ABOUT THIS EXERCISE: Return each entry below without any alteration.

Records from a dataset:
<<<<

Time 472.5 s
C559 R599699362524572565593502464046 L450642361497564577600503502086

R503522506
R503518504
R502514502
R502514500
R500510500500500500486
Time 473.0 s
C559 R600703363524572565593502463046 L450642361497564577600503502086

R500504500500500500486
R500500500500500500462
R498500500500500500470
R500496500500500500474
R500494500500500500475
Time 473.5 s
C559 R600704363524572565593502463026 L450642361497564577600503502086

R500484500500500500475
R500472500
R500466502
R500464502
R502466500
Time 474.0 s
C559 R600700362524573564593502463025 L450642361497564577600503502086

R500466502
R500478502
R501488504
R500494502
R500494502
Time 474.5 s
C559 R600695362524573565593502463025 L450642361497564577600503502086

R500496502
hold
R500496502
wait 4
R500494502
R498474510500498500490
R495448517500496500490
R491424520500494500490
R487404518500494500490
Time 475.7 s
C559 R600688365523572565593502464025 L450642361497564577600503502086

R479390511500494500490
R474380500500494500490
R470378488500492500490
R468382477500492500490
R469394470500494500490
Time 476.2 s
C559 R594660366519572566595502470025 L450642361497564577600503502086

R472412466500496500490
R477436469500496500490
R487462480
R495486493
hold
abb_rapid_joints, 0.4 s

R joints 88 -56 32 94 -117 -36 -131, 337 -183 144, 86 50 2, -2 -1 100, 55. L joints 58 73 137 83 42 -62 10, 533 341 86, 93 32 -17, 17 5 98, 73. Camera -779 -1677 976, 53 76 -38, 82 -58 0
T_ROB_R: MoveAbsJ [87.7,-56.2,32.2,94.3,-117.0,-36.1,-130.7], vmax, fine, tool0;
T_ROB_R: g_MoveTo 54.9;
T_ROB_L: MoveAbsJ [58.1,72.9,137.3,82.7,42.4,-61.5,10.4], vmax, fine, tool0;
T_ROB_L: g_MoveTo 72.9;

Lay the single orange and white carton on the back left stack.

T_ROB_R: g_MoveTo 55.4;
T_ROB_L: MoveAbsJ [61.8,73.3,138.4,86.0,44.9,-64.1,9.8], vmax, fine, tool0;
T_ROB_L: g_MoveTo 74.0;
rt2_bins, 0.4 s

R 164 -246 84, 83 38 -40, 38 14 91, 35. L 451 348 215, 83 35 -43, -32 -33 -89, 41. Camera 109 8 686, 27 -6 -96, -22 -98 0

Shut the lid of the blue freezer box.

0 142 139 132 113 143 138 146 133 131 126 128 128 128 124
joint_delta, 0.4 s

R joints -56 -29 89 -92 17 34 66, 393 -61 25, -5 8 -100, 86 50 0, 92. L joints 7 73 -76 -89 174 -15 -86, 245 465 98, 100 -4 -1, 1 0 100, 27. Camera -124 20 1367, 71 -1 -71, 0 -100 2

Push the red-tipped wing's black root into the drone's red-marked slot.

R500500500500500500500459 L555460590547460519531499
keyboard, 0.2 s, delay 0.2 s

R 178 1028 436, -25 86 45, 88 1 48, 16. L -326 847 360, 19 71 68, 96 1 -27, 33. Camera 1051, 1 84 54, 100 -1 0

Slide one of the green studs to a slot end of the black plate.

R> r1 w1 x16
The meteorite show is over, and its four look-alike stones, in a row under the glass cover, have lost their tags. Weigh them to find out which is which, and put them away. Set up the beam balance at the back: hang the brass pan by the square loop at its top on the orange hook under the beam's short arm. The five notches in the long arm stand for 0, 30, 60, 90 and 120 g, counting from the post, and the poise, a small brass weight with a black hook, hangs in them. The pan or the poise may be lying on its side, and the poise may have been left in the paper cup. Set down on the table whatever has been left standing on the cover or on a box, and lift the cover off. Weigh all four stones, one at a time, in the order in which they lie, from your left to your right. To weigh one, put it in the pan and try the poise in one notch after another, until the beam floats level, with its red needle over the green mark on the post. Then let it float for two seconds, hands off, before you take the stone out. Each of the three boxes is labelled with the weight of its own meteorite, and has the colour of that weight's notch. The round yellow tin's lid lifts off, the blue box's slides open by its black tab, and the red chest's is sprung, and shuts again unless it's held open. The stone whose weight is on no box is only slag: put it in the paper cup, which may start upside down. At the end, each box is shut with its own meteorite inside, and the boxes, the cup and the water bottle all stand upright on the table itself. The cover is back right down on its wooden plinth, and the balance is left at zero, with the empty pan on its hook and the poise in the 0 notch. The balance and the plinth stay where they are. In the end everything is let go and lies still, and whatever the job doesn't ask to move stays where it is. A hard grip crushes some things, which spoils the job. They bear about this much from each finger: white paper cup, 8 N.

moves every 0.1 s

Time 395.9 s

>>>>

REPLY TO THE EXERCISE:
Time 472.5 s
C559 R599699362524572565593502464046 L450642361497564577600503502086

R503522506
R503518504
R502514502
R502514500
R500510500500500500486
Time 473.0 s
C559 R600703363524572565593502463046 L450642361497564577600503502086

R500504500500500500486
R500500500500500500462
R498500500500500500470
R500496500500500500474
R500494500500500500475
Time 473.5 s
C559 R600704363524572565593502463026 L450642361497564577600503502086

R500484500500500500475
R500472500
R500466502
R500464502
R502466500
Time 474.0 s
C559 R600700362524573564593502463025 L450642361497564577600503502086

R500466502
R500478502
R501488504
R500494502
R500494502
Time 474.5 s
C559 R600695362524573565593502463025 L450642361497564577600503502086

R500496502
hold
R500496502
wait 4
R500494502
R498474510500498500490
R495448517500496500490
R491424520500494500490
R487404518500494500490
Time 475.7 s
C559 R600688365523572565593502464025 L450642361497564577600503502086

R479390511500494500490
R474380500500494500490
R470378488500492500490
R468382477500492500490
R469394470500494500490
Time 476.2 s
C559 R594660366519572566595502470025 L450642361497564577600503502086

R472412466500496500490
R477436469500496500490
R487462480
R495486493
hold
abb_rapid_joints, 0.4 s

R joints 88 -56 32 94 -117 -36 -131, 337 -183 144, 86 50 2, -2 -1 100, 55. L joints 58 73 137 83 42 -62 10, 533 341 86, 93 32 -17, 17 5 98, 73. Camera -779 -1677 976, 53 76 -38, 82 -58 0
T_ROB_R: MoveAbsJ [87.7,-56.2,32.2,94.3,-117.0,-36.1,-130.7], vmax, fine, tool0;
T_ROB_R: g_MoveTo 54.9;
T_ROB_L: MoveAbsJ [58.1,72.9,137.3,82.7,42.4,-61.5,10.4], vmax, fine, tool0;
T_ROB_L: g_MoveTo 72.9;

Lay the single orange and white carton on the back left stack.

T_ROB_R: g_MoveTo 55.4;
T_ROB_L: MoveAbsJ [61.8,73.3,138.4,86.0,44.9,-64.1,9.8], vmax, fine, tool0;
T_ROB_L: g_MoveTo 74.0;
rt2_bins, 0.4 s

R 164 -246 84, 83 38 -40, 38 14 91, 35. L 451 348 215, 83 35 -43, -32 -33 -89, 41. Camera 109 8 686, 27 -6 -96, -22 -98 0

Shut the lid of the blue freezer box.

0 142 139 132 113 143 138 146 133 131 126 128 128 128 124
joint_delta, 0.4 s

R joints -56 -29 89 -92 17 34 66, 393 -61 25, -5 8 -100, 86 50 0, 92. L joints 7 73 -76 -89 174 -15 -86, 245 465 98, 100 -4 -1, 1 0 100, 27. Camera -124 20 1367, 71 -1 -71, 0 -100 2

Push the red-tipped wing's black root into the drone's red-marked slot.

R500500500500500500500459 L555460590547460519531499
keyboard, 0.2 s, delay 0.2 s

R 178 1028 436, -25 86 45, 88 1 48, 16. L -326 847 360, 19 71 68, 96 1 -27, 33. Camera 1051, 1 84 54, 100 -1 0

Slide one of the green studs to a slot end of the black plate.

R> r1 w1 x16
The meteorite show is over, and its four look-alike stones, in a row under the glass cover, have lost their tags. Weigh them to find out which is which, and put them away. Set up the beam balance at the back: hang the brass pan by the square loop at its top on the orange hook under the beam's short arm. The five notches in the long arm stand for 0, 30, 60, 90 and 120 g, counting from the post, and the poise, a small brass weight with a black hook, hangs in them. The pan or the poise may be lying on its side, and the poise may have been left in the paper cup. Set down on the table whatever has been left standing on the cover or on a box, and lift the cover off. Weigh all four stones, one at a time, in the order in which they lie, from your left to your right. To weigh one, put it in the pan and try the poise in one notch after another, until the beam floats level, with its red needle over the green mark on the post. Then let it float for two seconds, hands off, before you take the stone out. Each of the three boxes is labelled with the weight of its own meteorite, and has the colour of that weight's notch. The round yellow tin's lid lifts off, the blue box's slides open by its black tab, and the red chest's is sprung, and shuts again unless it's held open. The stone whose weight is on no box is only slag: put it in the paper cup, which may start upside down. At the end, each box is shut with its own meteorite inside, and the boxes, the cup and the water bottle all stand upright on the table itself. The cover is back right down on its wooden plinth, and the balance is left at zero, with the empty pan on its hook and the poise in the 0 notch. The balance and the plinth stay where they are. In the end everything is let go and lies still, and whatever the job doesn't ask to move stays where it is. A hard grip crushes some things, which spoils the job. They bear about this much from each finger: white paper cup, 8 N.

moves every 0.1 s

Time 395.9 s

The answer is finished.